製作:2018年 米国 上映時間:140分 監督:フランシス・ローレンス

 主演はあの『ハンガー・ゲーム』から一躍スターダムに躍り出たジェニファー・ローレンスなのだが、いつの間にか美女になりオールヌードまで披露できる演技派大女優に成長していて度肝を抜かれてしまった。またかなりエグいシーンが多発するのだが、異色のスパイ映画としてかなり見応えのある作品に仕上がっていたと思う。
 
 ボリショイバレエで人気沸騰中だったドミニカ(ジェニファー・ローレンス)だったが、バレエの舞台中に起きた事故で脚に大怪我をして引退を余儀なくされてしまう。そして病状の母を養うために、スパイ組織で働く叔父の奨めでやむなくスパイ養成所に入所するのであった。
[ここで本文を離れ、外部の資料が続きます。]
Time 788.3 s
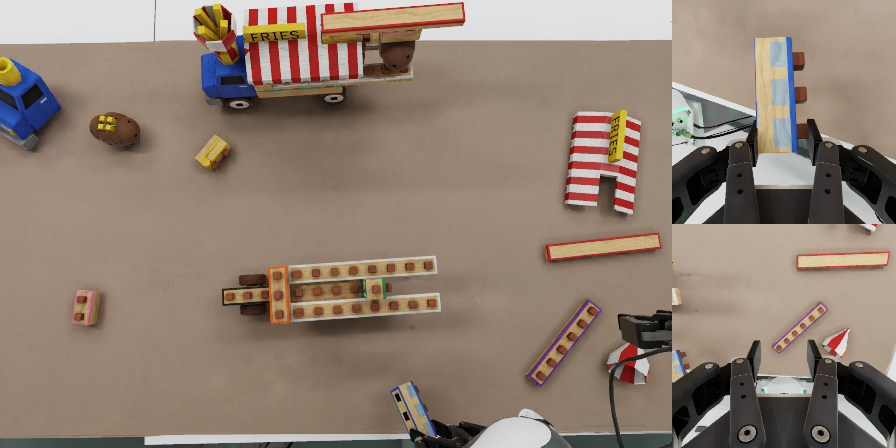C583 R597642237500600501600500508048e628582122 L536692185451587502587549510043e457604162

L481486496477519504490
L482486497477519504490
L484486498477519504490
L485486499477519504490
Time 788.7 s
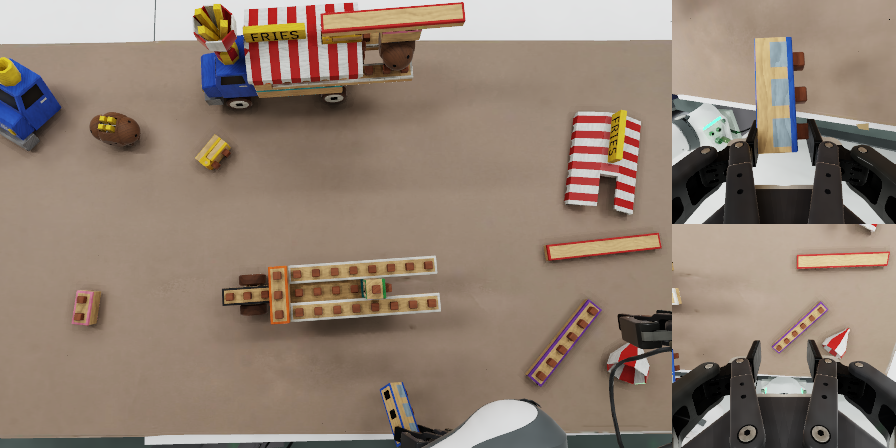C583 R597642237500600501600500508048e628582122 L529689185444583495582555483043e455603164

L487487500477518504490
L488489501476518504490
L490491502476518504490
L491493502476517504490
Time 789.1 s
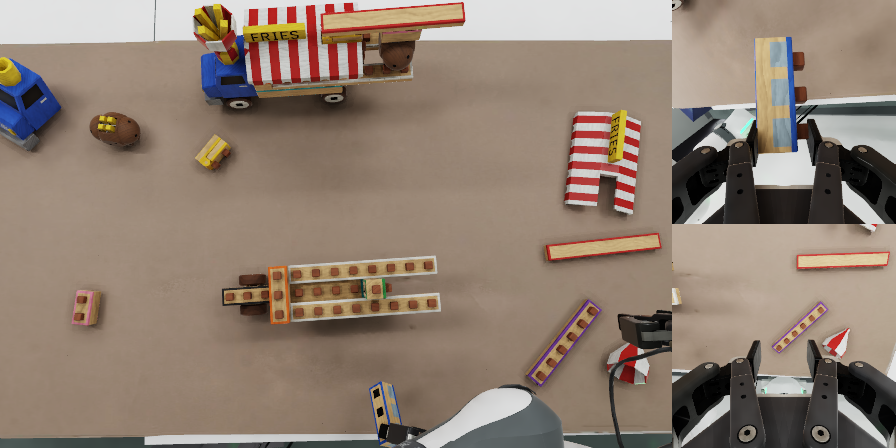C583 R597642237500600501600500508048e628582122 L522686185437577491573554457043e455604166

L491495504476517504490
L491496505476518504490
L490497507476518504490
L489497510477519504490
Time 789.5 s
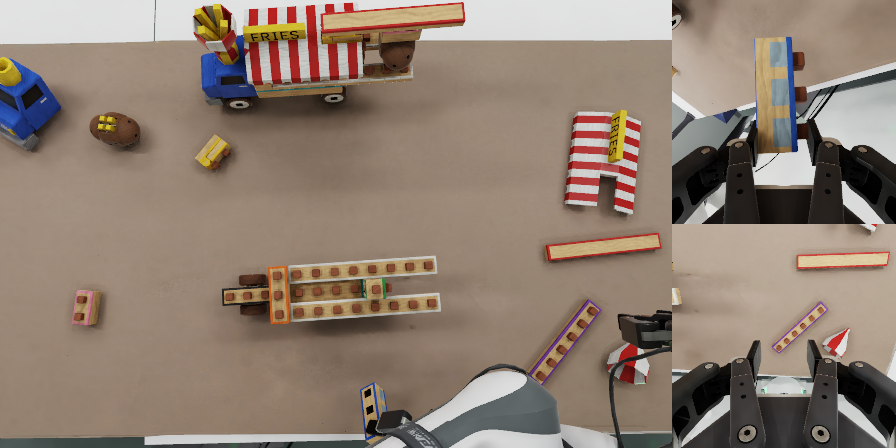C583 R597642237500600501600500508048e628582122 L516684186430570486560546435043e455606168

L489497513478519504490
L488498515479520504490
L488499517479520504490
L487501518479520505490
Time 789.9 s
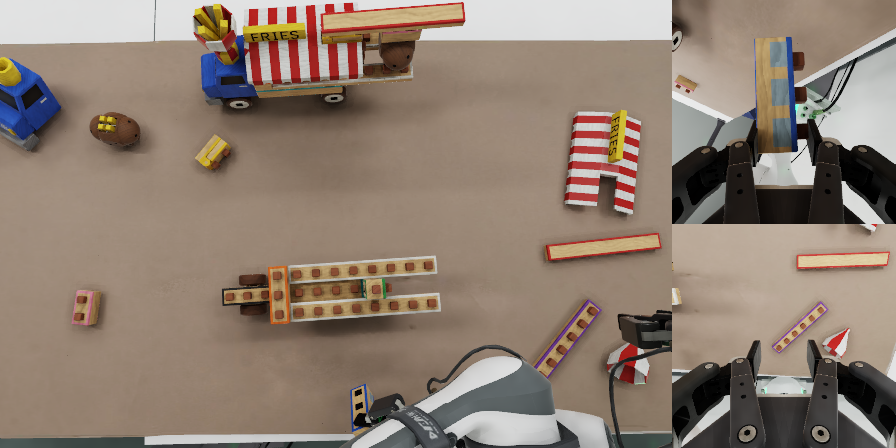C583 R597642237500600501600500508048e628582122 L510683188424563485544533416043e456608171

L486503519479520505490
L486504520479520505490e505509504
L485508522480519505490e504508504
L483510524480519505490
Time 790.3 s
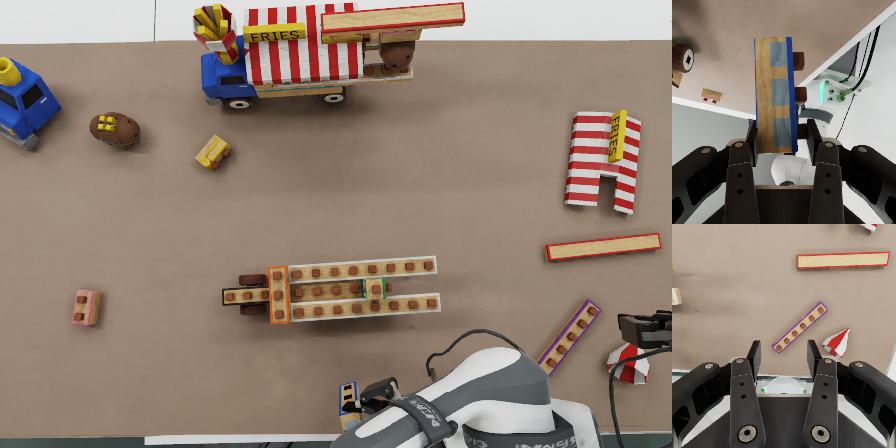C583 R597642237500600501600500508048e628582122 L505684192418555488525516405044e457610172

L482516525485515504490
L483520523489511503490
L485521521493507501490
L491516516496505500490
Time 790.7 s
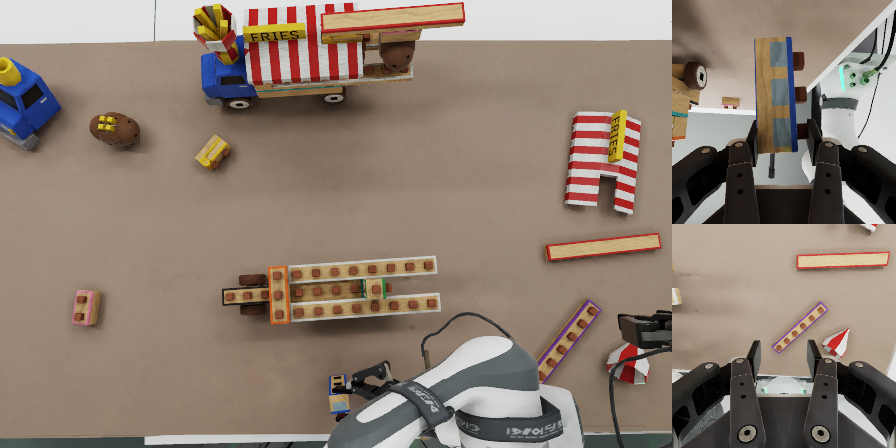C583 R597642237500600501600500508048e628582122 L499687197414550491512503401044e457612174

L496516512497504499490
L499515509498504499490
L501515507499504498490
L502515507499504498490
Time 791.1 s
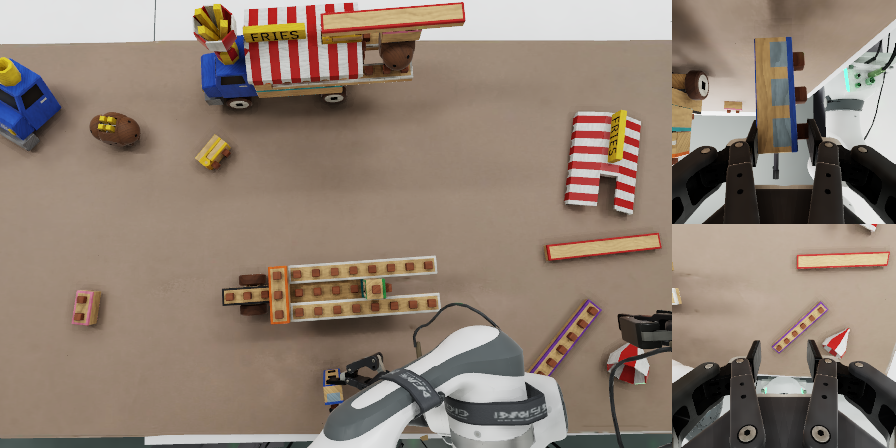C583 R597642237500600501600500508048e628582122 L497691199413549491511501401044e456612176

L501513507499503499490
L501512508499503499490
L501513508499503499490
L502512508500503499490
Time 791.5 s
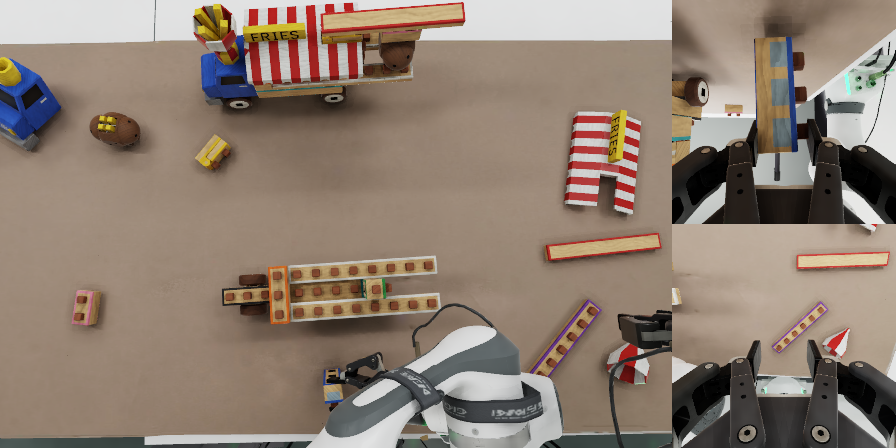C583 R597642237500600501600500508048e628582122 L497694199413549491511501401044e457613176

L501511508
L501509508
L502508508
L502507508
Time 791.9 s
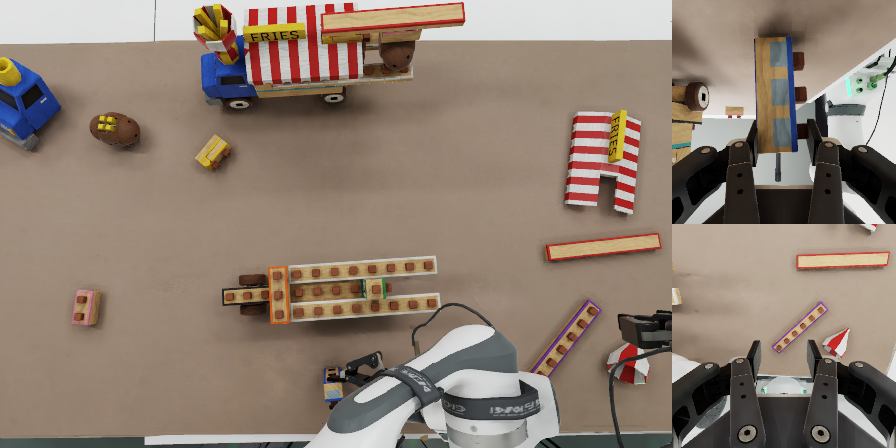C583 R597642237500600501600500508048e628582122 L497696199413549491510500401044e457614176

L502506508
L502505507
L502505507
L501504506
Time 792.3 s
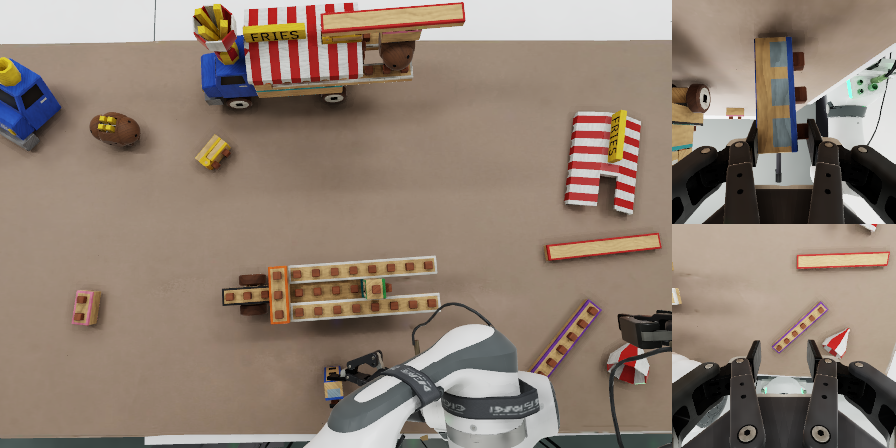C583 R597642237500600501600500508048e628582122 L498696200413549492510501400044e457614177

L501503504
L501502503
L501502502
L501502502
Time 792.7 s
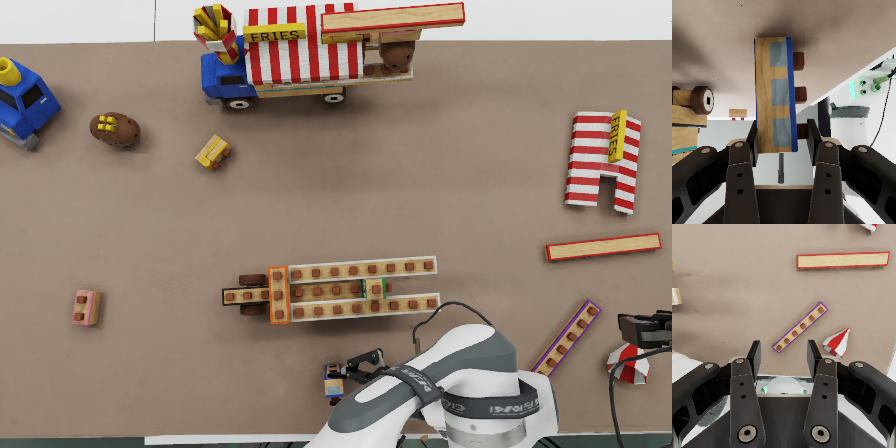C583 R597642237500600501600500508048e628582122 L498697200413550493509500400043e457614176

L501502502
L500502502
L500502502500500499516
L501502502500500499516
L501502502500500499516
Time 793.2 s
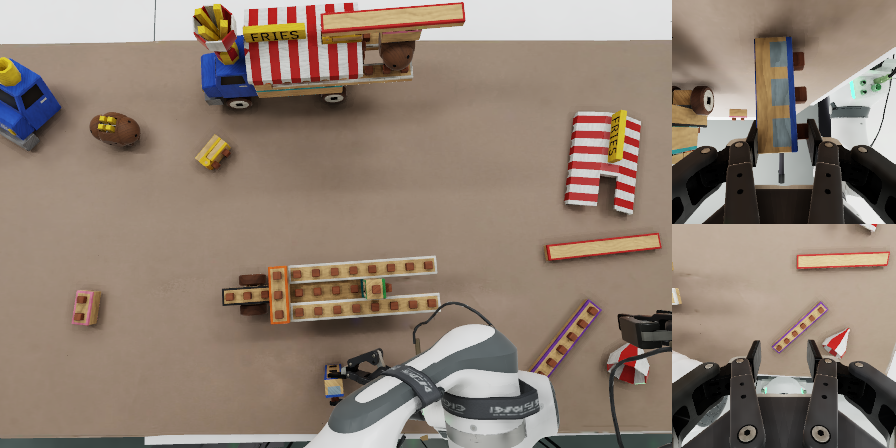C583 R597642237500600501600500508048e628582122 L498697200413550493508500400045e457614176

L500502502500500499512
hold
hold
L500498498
 そんな経緯でスパイとして育てられたドミニカだが、養成所を卒業して今度は米国のスパイと接触することになる。彼女の任務はロシアのスパイでありながら、CIAにロシア側の情報を流し続けている人物の正体を探ることであった。

 それにしても養成所の訓練が、女性を辱めるような異常な売春婦訓練ばかりなのは極端過ぎないだろうか。まあ「米国から見たロシアという国家の異常さ」を分かり易く表現しているのだと考えれば良いのかもしれないが、ちょっとやり過ぎのような気がする。
 ロシア独特の陰湿な雰囲気が漂い、スパイ同士の騙し合いとどんでん返しが続くので、よく観ていないと理解不能に陥るので要注意である。いずれにせよこの作品を鑑賞するには、アクションより心理戦に力点を置いた作品であることを承知しておく必要があることは間違いないだろう。